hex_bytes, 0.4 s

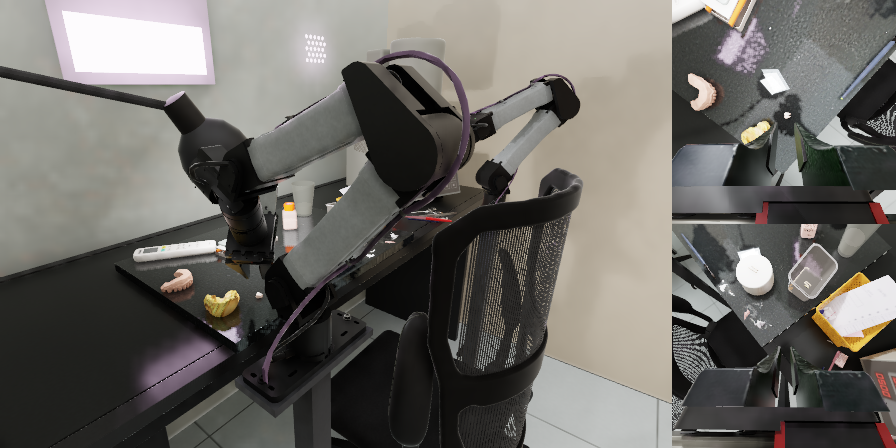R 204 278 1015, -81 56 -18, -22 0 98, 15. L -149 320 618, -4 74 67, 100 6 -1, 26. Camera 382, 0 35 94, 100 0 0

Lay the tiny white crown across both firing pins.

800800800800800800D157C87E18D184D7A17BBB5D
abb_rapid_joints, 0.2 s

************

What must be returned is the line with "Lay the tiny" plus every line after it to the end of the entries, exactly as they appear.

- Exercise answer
Lay the tiny white crown across both firing pins.

800800800800800800D157C87E18D184D7A17BBB5D
abb_rapid_joints, 0.2 s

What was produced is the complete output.